DocuSnap-Backend is a university graduation project designed to provide a better document and form processing experience than current OCR tools. The project aims to combine OCR technology with the capabilities of Large Language Models (LLM) to achieve efficient and accurate document recognition and information extraction.

Project Positioning

DocuSnap-Backend is positioned as a backend service focused on OCR recognition and AI analysis of documents and forms.
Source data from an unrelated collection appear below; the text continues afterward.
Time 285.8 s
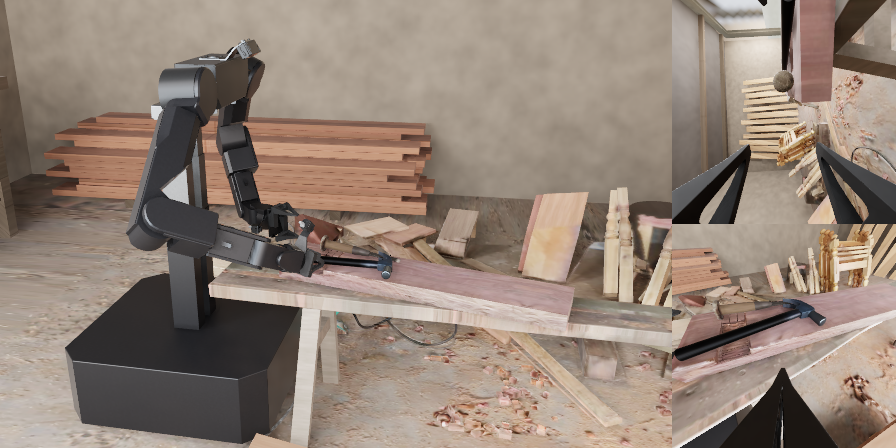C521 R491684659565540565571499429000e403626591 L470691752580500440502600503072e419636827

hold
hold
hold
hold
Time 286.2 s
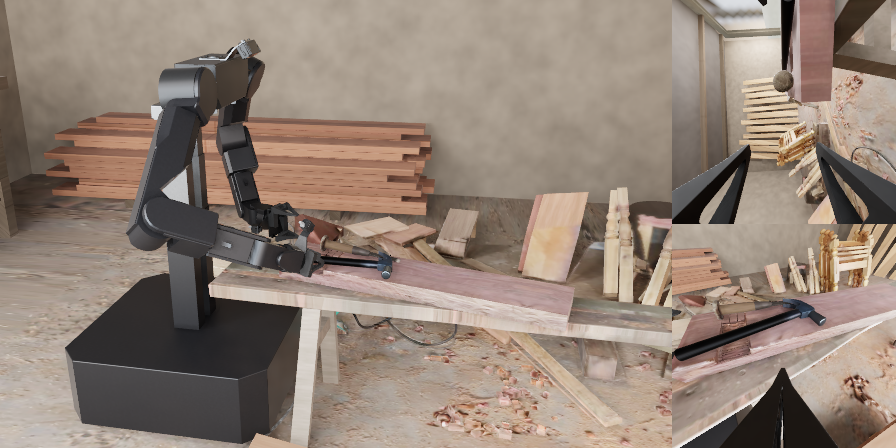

It provides document processing, form processing, and form auto-filling functions for frontend applications through REST API interfaces.

Project Objectives

  1. Improve Document Processing Efficiency: Enhance the efficiency and accuracy of document recognition and information extraction by combining OCR and LLM technologies.
  2. Simplify Form Processing Workflow: Automatically recognize form structure and content, reducing manual input and processing time.
  3. Enhance Data Security: Protect the transmission security of sensitive documents and form data through end-to-end encryption.
  4. Provide Flexible Integration Methods: Facilitate integration with various frontend applications and systems through REST API interfaces.

Project Challenges

  1. OCR Accuracy: Ensuring OCR recognition accuracy across various document qualities and formats.
  2. LLM Prompt Engineering: Designing effective prompts to guide LLM in accurately extracting and processing document information.
  3. Performance Optimization: Optimizing performance when handling large concurrent requests and large documents.
  4. Security Assurance: Ensuring secure transmission and processing of sensitive documents and form data.

Technology Selection Considerations

During the project development process, the team considered various technology options and ultimately chose the current technology stack based on the following factors:

  1. Flask Framework: Lightweight, flexible, and easily extensible, suitable for rapid API service development.
  2. SQLite Database: Lightweight, no need for a separate server, suitable for caching and task status storage.
  3. Zhipu AI: Provides high-quality Chinese LLM services, suitable for processing Chinese documents and forms.
  4. CnOCR: An OCR service optimized for Chinese, providing higher Chinese recognition accuracy.
  5. RSA and AES Encryption: Combining two encryption technologies to achieve efficient and secure end-to-end encryption.

Through these technology choices, DocuSnap-Backend can effectively process documents and forms, providing high-quality OCR recognition and AI analysis services.